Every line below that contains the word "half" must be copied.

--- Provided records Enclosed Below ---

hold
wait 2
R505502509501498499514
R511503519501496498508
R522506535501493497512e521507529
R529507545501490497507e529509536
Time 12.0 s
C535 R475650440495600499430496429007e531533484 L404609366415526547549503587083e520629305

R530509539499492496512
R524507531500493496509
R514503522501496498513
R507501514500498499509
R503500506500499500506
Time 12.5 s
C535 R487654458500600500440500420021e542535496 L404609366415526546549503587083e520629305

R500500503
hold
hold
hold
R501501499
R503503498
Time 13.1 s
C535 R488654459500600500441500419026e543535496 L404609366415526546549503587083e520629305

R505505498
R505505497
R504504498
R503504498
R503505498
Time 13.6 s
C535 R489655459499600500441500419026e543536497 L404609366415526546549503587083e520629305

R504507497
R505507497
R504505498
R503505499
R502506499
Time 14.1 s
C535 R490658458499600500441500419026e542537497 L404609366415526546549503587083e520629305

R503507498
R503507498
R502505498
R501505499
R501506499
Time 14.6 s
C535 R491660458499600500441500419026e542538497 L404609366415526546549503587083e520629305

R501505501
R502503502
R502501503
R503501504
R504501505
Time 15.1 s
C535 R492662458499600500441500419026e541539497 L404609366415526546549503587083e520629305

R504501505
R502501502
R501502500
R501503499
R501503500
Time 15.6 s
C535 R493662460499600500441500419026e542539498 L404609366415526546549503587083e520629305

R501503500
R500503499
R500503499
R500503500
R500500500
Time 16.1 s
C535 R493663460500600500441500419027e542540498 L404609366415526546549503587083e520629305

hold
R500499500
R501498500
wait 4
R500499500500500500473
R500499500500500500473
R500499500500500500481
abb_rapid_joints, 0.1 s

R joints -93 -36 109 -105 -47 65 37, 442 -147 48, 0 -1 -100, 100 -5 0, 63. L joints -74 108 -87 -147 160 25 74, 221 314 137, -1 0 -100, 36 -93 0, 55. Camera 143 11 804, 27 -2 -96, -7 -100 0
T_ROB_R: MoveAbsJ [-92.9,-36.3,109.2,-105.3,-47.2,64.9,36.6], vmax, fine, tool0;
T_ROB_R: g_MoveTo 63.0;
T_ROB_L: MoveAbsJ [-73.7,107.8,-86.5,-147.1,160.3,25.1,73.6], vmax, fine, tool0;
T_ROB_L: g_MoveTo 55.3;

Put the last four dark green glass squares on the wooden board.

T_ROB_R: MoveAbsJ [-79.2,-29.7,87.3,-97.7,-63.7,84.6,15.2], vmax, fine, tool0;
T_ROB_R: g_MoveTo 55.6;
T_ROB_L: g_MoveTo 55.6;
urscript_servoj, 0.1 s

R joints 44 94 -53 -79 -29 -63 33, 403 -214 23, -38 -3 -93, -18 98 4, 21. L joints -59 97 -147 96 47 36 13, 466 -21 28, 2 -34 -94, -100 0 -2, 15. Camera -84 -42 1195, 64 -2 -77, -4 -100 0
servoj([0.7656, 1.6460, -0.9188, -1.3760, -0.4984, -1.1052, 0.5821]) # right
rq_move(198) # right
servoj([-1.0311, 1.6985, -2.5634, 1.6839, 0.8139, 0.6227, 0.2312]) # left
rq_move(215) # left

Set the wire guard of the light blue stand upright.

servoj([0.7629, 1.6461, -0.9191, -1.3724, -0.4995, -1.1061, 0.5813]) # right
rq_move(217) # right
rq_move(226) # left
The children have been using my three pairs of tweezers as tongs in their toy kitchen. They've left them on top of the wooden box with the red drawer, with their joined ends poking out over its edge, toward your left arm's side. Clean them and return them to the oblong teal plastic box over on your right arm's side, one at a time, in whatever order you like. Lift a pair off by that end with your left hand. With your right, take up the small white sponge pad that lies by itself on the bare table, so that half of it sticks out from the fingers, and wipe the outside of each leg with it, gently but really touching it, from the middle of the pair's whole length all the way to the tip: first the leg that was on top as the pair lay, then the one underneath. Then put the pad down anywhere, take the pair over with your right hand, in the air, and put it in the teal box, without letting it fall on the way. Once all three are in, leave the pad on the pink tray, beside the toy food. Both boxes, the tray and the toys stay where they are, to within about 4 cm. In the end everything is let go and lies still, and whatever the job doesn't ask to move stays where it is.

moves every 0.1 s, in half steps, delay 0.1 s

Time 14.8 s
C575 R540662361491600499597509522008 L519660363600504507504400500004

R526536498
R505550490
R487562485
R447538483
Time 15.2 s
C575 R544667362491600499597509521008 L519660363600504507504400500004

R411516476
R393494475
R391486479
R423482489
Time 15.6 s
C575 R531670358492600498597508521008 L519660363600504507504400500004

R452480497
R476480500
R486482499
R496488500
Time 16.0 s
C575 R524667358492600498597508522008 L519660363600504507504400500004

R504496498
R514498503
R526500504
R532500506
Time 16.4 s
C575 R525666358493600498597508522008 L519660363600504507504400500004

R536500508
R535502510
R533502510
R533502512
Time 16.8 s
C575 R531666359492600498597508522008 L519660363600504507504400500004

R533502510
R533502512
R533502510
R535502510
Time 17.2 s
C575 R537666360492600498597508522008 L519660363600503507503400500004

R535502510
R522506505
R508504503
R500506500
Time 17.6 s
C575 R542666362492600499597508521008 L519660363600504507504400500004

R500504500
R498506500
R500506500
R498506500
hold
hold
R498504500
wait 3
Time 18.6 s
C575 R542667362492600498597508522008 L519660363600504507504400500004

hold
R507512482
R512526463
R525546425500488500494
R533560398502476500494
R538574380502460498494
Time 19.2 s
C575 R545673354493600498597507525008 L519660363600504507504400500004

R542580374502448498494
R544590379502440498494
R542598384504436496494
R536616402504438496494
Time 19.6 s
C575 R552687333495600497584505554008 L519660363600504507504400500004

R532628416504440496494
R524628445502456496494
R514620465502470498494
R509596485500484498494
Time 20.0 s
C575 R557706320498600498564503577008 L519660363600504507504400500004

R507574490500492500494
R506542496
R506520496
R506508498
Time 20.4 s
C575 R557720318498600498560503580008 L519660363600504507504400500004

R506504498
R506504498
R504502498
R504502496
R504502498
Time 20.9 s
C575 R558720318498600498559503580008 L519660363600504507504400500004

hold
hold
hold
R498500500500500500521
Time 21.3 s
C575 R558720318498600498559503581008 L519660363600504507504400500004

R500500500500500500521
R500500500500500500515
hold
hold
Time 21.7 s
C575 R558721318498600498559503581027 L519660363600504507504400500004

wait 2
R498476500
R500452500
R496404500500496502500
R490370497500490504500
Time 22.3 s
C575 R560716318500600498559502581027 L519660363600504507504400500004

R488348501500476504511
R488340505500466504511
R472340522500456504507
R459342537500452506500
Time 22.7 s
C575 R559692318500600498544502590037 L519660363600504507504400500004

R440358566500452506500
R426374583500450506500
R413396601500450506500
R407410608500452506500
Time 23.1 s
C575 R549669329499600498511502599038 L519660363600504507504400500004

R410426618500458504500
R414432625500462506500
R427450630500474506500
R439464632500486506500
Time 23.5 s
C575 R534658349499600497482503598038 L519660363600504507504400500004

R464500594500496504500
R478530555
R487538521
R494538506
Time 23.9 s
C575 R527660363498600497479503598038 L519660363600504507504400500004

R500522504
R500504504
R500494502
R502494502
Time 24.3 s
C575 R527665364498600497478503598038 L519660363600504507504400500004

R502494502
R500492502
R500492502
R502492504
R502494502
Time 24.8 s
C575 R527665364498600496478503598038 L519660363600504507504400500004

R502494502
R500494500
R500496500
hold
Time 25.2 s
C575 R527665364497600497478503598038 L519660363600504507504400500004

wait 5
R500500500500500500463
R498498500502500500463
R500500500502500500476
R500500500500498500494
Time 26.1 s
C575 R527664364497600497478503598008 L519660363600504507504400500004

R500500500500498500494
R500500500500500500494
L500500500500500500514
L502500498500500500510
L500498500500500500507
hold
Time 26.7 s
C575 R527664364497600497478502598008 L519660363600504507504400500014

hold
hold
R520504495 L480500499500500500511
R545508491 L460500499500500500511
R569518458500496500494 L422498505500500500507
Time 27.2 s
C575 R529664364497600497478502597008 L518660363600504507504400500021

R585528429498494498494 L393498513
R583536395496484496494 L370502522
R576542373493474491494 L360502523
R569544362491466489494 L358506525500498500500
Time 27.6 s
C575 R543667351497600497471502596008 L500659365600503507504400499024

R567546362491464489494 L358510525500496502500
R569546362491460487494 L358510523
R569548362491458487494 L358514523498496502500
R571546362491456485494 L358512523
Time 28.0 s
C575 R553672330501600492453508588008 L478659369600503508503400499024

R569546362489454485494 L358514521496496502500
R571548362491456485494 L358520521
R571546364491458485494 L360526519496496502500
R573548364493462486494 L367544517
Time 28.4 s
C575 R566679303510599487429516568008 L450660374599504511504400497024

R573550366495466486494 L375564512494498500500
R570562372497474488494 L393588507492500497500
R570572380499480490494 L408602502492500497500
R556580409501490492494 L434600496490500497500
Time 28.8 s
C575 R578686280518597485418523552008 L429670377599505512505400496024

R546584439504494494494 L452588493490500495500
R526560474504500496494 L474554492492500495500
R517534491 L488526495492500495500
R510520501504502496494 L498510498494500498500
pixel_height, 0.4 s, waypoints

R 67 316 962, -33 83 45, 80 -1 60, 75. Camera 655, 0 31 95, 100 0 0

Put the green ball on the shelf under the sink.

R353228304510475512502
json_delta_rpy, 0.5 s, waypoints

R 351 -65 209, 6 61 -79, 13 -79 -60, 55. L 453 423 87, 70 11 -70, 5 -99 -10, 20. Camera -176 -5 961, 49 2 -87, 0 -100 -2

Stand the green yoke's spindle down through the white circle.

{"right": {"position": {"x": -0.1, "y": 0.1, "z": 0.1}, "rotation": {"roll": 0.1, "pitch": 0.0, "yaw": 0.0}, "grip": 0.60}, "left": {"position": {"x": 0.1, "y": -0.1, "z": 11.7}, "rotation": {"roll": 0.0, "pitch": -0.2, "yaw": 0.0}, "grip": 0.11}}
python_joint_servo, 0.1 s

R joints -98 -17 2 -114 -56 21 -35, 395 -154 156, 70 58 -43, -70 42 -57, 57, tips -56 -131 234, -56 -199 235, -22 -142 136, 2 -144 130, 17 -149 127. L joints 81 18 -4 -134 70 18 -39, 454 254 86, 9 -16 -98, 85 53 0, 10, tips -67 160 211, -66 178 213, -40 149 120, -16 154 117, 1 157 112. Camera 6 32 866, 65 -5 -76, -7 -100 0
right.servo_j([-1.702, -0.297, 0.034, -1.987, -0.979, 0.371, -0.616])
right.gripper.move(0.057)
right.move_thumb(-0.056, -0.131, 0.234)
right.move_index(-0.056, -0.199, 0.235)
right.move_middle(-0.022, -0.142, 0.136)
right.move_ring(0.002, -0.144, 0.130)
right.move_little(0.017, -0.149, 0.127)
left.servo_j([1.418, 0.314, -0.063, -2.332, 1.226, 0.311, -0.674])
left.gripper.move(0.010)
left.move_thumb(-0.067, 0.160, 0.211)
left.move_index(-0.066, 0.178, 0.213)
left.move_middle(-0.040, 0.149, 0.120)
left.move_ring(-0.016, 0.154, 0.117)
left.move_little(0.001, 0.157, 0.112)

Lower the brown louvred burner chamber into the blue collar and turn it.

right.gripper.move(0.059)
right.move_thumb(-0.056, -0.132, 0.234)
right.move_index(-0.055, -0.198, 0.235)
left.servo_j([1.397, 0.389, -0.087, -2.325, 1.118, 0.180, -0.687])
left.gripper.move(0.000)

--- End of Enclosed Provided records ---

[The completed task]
The children have been using my three pairs of tweezers as tongs in their toy kitchen. They've left them on top of the wooden box with the red drawer, with their joined ends poking out over its edge, toward your left arm's side. Clean them and return them to the oblong teal plastic box over on your right arm's side, one at a time, in whatever order you like. Lift a pair off by that end with your left hand. With your right, take up the small white sponge pad that lies by itself on the bare table, so that half of it sticks out from the fingers, and wipe the outside of each leg with it, gently but really touching it, from the middle of the pair's whole length all the way to the tip: first the leg that was on top as the pair lay, then the one underneath. Then put the pad down anywhere, take the pair over with your right hand, in the air, and put it in the teal box, without letting it fall on the way. Once all three are in, leave the pad on the pink tray, beside the toy food. Both boxes, the tray and the toys stay where they are, to within about 4 cm. In the end everything is let go and lies still, and whatever the job doesn't ask to move stays where it is.
moves every 0.1 s, in half steps, delay 0.1 s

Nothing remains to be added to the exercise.